全て分かっていたかのように
ふと起きた朝に、歯を磨いて、ご飯を食べて、服を着替えたんだ。玄関に行くと、靴を履いて、靴紐を結んで、ドアに手をかけた。少し開いたドアから光が差し込んできたその時、母親が声をかけてきた。
「最近、よく出かけてるけど、どこに行ってるの」
彼女のネックレスは、僕のとお揃いだ。
「うん、ちょっと。今日はすぐ帰る」
「あっそう、気を付けてね。いってらっしゃい」
場所は告げずに家を出た。バレたら怒られるからね。思考は読まれてないから大丈夫。
あったかもしれない未来ってのを、僕は考えないんだ。よくゲームで「はい」か「いいえ」を選ばされる場面があるでしょ。僕はあれが苦手。そんなもの、選択する前から決まってるって思っているから。
少なくとも、僕の人生において本当の選択肢は無いと思ってるよ。僕が選んできたように見えるものは、選んだんじゃなくて、それしか無かったから、そこに落ち着いただけ。
選択肢に手を伸ばしているように見えて、実際にはずっと前から、そこへ向かって歩き続けていただけ。なんて言うのかな。この選択にたどり着くために、今までの人生ぜんぶが必要だったわけで、そこでおいそれと気分で変えていいものじゃないんだよ。

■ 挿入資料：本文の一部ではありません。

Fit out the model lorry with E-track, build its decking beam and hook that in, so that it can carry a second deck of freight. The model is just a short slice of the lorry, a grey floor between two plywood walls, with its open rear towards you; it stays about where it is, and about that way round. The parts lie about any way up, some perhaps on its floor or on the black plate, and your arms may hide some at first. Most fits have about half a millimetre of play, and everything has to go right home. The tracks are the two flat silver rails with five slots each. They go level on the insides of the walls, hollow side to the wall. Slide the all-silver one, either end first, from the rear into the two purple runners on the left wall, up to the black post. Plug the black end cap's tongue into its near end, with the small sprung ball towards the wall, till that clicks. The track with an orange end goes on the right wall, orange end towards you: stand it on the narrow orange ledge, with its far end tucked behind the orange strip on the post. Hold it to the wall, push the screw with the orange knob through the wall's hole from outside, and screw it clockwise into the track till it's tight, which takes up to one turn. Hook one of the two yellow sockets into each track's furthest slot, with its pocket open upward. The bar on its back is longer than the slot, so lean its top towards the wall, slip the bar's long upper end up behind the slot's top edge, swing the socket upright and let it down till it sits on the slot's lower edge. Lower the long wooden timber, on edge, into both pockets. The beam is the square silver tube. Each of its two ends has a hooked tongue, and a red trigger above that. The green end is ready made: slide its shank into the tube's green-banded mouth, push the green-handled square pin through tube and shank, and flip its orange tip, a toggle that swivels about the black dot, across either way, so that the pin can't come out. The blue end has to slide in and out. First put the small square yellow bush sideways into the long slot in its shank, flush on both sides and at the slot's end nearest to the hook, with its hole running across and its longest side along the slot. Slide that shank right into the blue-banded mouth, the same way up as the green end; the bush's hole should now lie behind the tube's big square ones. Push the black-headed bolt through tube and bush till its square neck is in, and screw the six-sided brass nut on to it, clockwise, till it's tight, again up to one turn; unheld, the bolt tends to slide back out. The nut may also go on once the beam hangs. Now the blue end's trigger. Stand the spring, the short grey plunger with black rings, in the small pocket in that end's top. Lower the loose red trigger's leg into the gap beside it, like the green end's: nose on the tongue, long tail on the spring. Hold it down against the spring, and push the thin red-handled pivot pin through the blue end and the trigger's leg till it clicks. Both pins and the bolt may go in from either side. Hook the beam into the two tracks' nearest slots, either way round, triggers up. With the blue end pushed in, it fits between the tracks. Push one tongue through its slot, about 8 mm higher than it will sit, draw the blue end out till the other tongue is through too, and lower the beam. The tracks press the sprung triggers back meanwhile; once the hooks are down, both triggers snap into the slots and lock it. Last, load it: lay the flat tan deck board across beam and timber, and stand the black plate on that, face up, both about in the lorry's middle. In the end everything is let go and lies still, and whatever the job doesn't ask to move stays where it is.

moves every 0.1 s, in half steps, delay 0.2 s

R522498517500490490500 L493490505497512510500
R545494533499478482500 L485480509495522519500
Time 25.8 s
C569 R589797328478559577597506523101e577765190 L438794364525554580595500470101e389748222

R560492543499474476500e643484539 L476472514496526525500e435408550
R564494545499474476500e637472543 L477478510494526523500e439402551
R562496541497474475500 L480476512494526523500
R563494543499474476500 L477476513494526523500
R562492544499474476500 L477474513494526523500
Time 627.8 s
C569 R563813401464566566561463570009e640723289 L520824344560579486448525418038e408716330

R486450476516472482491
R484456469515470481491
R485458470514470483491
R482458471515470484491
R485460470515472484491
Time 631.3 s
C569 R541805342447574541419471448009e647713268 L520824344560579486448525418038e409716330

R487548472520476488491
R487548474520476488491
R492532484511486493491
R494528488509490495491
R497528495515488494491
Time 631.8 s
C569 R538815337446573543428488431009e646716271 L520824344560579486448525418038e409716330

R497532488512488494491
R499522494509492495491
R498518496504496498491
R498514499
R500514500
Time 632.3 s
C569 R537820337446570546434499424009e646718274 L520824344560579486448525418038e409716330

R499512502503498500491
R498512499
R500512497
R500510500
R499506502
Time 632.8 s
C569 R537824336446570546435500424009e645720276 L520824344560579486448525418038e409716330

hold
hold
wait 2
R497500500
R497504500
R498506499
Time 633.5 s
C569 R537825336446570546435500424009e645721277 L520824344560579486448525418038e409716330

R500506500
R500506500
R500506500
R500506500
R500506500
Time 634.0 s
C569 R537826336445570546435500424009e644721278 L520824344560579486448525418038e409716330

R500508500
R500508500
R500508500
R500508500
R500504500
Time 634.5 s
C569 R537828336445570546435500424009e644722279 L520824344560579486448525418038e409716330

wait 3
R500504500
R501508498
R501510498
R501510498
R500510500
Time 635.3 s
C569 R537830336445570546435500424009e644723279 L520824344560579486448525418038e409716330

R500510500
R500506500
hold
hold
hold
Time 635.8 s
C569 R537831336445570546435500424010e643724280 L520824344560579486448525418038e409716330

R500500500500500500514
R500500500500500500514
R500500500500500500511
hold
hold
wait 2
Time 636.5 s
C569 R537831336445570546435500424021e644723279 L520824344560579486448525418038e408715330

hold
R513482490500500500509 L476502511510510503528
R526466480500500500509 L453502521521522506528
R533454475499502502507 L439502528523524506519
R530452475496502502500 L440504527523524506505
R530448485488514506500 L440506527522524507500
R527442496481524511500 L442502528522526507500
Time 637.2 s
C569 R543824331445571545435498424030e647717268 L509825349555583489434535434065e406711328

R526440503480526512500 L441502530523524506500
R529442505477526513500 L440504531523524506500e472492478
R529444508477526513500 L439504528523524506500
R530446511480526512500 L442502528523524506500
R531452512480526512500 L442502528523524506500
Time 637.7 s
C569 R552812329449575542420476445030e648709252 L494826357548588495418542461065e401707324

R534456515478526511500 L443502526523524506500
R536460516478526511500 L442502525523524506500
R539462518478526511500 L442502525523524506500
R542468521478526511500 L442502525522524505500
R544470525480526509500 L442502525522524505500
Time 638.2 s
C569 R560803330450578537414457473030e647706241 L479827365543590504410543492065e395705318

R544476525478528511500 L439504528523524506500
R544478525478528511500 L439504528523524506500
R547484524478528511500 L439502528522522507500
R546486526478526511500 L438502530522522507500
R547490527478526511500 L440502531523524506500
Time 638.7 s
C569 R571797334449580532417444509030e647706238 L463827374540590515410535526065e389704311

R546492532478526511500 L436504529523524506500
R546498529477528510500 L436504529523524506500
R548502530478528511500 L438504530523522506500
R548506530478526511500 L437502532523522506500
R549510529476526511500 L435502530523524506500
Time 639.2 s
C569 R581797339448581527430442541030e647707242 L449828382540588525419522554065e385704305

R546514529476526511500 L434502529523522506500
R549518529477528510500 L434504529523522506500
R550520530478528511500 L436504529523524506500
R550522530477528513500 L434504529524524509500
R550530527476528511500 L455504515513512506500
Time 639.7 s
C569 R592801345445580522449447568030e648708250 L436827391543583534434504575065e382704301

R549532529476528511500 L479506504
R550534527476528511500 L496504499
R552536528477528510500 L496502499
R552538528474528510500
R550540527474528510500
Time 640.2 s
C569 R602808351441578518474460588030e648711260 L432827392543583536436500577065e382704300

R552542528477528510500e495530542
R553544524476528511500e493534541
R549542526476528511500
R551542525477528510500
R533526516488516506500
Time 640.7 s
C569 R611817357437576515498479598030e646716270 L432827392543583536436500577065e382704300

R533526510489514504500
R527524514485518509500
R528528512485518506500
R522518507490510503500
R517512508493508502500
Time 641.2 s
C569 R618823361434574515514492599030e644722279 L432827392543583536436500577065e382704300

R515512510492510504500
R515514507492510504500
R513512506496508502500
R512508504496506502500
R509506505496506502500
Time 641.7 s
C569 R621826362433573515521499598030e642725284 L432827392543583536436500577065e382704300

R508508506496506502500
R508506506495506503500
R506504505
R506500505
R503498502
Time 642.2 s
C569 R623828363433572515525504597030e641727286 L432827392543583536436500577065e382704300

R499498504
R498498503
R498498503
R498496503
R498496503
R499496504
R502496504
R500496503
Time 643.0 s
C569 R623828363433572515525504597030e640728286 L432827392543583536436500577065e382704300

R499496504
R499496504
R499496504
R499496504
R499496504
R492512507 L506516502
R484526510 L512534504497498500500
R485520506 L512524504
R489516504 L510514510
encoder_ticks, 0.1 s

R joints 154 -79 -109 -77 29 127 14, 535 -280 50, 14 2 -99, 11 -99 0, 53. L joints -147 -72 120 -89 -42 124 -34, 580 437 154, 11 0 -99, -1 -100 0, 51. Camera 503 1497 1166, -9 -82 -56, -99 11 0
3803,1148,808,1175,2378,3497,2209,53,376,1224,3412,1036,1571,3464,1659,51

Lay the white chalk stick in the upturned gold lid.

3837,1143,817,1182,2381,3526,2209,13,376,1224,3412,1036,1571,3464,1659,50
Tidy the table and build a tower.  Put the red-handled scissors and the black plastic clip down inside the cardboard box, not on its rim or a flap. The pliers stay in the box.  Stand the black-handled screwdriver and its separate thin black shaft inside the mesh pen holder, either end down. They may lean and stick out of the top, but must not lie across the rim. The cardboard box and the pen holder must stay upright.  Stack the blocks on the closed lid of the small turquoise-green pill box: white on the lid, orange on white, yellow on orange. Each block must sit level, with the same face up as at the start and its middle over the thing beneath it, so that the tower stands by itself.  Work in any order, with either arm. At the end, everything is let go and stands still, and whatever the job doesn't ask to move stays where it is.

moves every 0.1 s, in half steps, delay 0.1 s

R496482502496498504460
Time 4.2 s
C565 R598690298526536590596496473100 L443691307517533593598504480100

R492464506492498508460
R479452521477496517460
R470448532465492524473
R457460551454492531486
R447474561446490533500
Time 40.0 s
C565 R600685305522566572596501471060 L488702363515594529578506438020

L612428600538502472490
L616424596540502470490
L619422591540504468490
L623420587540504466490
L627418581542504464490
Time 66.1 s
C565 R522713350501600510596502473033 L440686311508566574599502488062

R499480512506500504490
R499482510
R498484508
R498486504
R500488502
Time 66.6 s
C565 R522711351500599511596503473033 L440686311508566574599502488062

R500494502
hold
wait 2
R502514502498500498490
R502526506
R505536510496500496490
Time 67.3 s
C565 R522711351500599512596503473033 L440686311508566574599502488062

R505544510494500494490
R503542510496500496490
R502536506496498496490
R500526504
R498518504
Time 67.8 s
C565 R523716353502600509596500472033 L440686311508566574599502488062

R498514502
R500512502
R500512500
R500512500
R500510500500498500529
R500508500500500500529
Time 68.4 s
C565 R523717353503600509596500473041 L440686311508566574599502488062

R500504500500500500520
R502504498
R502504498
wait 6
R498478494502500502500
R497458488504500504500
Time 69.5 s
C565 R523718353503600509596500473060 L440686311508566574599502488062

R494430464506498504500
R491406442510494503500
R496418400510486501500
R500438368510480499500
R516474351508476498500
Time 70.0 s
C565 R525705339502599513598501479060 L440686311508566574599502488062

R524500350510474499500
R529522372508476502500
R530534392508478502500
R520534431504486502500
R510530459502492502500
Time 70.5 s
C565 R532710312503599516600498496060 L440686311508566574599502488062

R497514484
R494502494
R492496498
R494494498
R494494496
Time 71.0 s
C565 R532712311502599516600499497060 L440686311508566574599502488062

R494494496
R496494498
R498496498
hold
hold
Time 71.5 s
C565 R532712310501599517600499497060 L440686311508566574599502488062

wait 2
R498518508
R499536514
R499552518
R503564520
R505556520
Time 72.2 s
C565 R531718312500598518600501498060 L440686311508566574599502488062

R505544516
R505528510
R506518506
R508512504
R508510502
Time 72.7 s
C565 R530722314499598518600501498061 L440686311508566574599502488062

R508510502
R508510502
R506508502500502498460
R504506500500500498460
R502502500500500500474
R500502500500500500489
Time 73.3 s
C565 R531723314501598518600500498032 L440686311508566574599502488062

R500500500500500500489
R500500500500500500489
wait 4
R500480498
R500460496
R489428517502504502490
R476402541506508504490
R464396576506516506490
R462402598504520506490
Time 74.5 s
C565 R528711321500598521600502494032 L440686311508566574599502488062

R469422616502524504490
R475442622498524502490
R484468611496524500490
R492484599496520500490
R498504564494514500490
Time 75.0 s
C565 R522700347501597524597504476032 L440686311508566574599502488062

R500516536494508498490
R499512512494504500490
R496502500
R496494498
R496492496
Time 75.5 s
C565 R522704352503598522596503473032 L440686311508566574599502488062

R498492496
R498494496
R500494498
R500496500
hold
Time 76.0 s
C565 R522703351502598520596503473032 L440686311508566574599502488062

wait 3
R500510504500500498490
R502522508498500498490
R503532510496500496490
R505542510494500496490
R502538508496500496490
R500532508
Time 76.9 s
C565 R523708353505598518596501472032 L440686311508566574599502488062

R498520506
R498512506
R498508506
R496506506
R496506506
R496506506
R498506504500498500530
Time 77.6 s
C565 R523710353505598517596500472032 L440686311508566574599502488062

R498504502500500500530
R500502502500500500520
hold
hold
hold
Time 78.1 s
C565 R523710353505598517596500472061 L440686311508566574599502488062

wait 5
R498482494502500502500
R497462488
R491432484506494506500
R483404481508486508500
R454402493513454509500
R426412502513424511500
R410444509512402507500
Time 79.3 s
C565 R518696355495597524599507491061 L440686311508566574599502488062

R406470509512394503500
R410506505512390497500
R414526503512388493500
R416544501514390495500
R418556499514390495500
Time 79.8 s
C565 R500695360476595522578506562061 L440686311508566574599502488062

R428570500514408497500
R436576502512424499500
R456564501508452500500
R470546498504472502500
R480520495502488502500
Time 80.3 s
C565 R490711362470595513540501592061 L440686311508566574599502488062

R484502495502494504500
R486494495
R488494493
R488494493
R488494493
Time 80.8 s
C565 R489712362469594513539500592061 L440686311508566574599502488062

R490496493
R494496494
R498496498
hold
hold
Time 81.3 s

「いいえ」を選ぶには、本当は、一からすべてやり直すしかないはずなんだ。まるで、もうひとつの人生を最初から育てるみたいに。
パラレルワールドが嫌いだ。
エンディングは一つしか無いと思ってる。
僕は僕の選択を、ただ見守ることしか出来ないんだ。
時計校の屋上から見渡す景色は、素晴らしく綺麗だったね。いつも僕が眺めている世界とは大違いだった。もし目の前にあるフェンスさえなければ、もっと遠くまで見渡せたんだと思う。だから――飛び越えるみたいに、手を伸ばしたんだ。
大きくなった僕の手は、フェンスの端にほんの少しだけ届いた。
そしてその指先から、ふらっと落ちたんだ。
風が吹いて、それはひらひらと、軽くどこかへ飛んでいった。
ほら、飛び立つんだ。
これがどうか『届かない』ように、と。
僕は強く祈ったよ。
僕の手紙はどこかへと進み続けて行った。